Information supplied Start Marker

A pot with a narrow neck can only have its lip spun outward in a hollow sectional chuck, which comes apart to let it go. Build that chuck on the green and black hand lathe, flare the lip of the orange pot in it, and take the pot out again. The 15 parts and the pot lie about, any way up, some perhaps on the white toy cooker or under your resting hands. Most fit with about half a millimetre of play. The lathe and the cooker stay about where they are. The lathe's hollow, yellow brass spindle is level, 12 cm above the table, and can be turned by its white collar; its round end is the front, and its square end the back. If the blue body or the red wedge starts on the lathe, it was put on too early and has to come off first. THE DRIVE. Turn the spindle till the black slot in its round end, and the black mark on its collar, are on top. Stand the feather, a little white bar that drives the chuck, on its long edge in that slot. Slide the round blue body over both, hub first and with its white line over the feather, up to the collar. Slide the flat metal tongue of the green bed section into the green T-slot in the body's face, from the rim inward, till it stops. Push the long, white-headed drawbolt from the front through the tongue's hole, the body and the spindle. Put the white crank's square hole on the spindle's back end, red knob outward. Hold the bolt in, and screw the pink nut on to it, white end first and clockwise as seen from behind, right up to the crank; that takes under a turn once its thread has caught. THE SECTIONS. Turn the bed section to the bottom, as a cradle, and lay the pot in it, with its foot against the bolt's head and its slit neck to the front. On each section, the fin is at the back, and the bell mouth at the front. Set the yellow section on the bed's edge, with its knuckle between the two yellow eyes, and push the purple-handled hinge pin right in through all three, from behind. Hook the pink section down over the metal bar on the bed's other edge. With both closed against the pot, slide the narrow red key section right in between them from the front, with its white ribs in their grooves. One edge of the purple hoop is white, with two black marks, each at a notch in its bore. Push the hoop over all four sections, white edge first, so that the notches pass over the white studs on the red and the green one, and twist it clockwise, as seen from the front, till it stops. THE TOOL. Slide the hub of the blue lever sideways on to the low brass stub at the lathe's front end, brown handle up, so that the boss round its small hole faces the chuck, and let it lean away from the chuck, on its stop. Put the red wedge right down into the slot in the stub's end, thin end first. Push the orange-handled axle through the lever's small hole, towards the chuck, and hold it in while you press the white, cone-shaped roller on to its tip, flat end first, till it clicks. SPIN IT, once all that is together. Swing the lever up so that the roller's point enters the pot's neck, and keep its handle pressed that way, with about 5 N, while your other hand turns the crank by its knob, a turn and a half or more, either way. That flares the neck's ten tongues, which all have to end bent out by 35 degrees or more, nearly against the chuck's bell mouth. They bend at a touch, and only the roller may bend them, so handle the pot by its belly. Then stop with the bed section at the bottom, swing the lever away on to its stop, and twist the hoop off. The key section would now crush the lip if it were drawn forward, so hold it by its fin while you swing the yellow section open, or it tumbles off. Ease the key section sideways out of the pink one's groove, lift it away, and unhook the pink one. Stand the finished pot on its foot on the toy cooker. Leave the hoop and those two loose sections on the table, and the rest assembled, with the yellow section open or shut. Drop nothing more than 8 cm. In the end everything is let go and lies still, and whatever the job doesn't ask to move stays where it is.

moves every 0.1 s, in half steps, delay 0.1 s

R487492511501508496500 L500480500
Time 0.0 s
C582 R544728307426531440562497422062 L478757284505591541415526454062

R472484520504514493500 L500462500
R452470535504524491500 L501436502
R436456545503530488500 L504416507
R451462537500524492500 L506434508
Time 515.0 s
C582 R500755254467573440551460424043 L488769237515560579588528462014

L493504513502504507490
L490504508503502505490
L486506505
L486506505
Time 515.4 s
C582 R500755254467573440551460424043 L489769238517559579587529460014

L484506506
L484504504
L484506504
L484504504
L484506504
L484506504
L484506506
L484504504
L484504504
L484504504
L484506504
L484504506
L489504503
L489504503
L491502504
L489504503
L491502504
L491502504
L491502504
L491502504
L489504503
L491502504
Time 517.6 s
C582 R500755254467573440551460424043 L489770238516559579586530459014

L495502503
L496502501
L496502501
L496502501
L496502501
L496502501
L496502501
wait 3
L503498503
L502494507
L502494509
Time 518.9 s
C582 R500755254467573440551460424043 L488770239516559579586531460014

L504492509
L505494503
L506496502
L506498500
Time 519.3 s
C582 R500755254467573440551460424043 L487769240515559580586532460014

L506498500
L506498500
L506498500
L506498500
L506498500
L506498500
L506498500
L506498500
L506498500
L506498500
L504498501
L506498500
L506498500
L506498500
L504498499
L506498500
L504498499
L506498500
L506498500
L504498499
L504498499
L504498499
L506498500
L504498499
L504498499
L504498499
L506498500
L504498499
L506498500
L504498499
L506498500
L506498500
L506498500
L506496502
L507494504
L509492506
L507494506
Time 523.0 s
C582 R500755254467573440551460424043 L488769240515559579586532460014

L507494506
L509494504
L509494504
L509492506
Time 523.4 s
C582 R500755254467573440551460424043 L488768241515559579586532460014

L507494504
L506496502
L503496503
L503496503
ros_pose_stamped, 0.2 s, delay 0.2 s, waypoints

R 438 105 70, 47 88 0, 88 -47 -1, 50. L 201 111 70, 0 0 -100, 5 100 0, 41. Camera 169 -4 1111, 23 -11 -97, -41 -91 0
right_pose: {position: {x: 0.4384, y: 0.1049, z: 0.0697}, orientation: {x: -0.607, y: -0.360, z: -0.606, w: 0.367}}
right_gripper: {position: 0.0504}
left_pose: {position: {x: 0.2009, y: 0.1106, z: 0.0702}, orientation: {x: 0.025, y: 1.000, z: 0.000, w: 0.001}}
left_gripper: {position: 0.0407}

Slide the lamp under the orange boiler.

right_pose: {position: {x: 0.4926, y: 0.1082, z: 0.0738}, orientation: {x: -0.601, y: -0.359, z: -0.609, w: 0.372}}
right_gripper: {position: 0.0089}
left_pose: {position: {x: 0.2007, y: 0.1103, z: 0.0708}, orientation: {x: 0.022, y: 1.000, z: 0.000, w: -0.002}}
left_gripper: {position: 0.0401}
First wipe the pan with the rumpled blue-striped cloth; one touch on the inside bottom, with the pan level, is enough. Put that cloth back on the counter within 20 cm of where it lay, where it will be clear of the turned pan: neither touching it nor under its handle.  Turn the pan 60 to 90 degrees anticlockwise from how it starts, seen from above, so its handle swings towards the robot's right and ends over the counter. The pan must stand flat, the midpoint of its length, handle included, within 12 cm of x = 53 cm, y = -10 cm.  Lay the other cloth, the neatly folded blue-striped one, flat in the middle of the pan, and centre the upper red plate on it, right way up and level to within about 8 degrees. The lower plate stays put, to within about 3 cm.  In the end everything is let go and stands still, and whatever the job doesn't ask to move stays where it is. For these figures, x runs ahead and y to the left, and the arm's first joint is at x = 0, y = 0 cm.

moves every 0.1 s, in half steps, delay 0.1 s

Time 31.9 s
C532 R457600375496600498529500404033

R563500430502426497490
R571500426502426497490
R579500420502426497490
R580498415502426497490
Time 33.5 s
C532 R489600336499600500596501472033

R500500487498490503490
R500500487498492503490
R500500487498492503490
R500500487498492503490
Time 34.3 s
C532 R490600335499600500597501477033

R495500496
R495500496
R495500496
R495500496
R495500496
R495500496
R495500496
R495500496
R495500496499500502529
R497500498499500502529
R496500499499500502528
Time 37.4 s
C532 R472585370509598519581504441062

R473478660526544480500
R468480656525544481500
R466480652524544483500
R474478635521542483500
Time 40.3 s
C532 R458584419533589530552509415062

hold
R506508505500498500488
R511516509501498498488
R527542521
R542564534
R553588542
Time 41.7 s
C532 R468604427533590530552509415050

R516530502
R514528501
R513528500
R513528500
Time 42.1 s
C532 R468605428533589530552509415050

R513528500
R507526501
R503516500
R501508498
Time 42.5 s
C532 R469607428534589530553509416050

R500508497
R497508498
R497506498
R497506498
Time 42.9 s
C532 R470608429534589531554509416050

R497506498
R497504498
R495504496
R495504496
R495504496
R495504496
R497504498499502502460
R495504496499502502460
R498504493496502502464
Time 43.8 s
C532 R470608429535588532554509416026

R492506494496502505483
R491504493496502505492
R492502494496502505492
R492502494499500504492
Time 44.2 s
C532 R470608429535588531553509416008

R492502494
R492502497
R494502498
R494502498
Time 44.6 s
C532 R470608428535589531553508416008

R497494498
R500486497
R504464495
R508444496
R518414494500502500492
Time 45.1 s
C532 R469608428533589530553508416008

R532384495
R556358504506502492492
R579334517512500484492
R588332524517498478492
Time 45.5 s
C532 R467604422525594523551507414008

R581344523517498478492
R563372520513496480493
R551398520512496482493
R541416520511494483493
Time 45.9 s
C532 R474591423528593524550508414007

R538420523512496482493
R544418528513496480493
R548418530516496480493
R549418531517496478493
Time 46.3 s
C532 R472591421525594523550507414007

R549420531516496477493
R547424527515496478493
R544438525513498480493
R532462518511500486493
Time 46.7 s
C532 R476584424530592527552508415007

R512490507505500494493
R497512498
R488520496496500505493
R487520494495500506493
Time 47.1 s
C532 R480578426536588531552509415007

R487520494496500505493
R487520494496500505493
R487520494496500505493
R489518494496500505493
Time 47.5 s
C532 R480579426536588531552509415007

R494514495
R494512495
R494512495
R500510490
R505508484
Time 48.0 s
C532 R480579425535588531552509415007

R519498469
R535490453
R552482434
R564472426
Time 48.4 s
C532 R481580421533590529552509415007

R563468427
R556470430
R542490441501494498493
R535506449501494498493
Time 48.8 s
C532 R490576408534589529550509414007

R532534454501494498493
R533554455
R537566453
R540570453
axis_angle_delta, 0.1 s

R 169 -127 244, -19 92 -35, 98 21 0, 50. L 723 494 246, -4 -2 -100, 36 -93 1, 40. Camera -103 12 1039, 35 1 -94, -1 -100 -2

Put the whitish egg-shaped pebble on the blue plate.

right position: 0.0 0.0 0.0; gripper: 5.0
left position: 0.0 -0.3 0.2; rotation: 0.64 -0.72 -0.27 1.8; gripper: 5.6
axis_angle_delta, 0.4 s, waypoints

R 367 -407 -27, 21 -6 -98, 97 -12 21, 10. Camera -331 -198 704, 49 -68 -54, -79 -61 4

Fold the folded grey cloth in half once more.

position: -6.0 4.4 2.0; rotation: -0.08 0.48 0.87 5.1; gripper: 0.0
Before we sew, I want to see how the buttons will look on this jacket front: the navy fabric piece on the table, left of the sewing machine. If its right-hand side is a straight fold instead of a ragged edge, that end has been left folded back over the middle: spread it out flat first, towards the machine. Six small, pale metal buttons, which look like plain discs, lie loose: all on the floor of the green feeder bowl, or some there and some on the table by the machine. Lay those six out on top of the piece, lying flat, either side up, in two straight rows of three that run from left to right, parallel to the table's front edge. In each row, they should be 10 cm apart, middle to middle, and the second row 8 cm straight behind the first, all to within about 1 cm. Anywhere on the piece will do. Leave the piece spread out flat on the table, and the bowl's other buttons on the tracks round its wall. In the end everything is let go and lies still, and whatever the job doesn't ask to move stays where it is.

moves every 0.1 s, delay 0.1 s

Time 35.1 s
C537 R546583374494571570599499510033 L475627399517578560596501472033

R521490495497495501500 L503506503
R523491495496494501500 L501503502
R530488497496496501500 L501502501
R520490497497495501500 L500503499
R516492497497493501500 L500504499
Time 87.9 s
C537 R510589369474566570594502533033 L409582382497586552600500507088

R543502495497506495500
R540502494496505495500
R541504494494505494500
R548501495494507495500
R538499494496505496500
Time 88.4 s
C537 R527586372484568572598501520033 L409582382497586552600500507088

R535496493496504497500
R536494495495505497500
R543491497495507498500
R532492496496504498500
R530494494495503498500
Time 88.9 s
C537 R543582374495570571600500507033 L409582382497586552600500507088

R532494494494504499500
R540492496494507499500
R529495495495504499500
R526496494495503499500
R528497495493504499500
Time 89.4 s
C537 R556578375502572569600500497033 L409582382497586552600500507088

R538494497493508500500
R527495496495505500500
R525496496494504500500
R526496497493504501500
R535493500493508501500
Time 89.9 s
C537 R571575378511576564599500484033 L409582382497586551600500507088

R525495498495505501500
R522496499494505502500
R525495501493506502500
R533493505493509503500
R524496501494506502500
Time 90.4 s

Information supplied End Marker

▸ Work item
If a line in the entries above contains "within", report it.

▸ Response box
First wipe the pan with the rumpled blue-striped cloth; one touch on the inside bottom, with the pan level, is enough. Put that cloth back on the counter within 20 cm of where it lay, where it will be clear of the turned pan: neither touching it nor under its handle.  Turn the pan 60 to 90 degrees anticlockwise from how it starts, seen from above, so its handle swings towards the robot's right and ends over the counter. The pan must stand flat, the midpoint of its length, handle included, within 12 cm of x = 53 cm, y = -10 cm.  Lay the other cloth, the neatly folded blue-striped one, flat in the middle of the pan, and centre the upper red plate on it, right way up and level to within about 8 degrees. The lower plate stays put, to within about 3 cm.  In the end everything is let go and stands still, and whatever the job doesn't ask to move stays where it is. For these figures, x runs ahead and y to the left, and the arm's first joint is at x = 0, y = 0 cm.
Before we sew, I want to see how the buttons will look on this jacket front: the navy fabric piece on the table, left of the sewing machine. If its right-hand side is a straight fold instead of a ragged edge, that end has been left folded back over the middle: spread it out flat first, towards the machine. Six small, pale metal buttons, which look like plain discs, lie loose: all on the floor of the green feeder bowl, or some there and some on the table by the machine. Lay those six out on top of the piece, lying flat, either side up, in two straight rows of three that run from left to right, parallel to the table's front edge. In each row, they should be 10 cm apart, middle to middle, and the second row 8 cm straight behind the first, all to within about 1 cm. Anywhere on the piece will do. Leave the piece spread out flat on the table, and the bowl's other buttons on the tracks round its wall. In the end everything is let go and lies still, and whatever the job doesn't ask to move stays where it is.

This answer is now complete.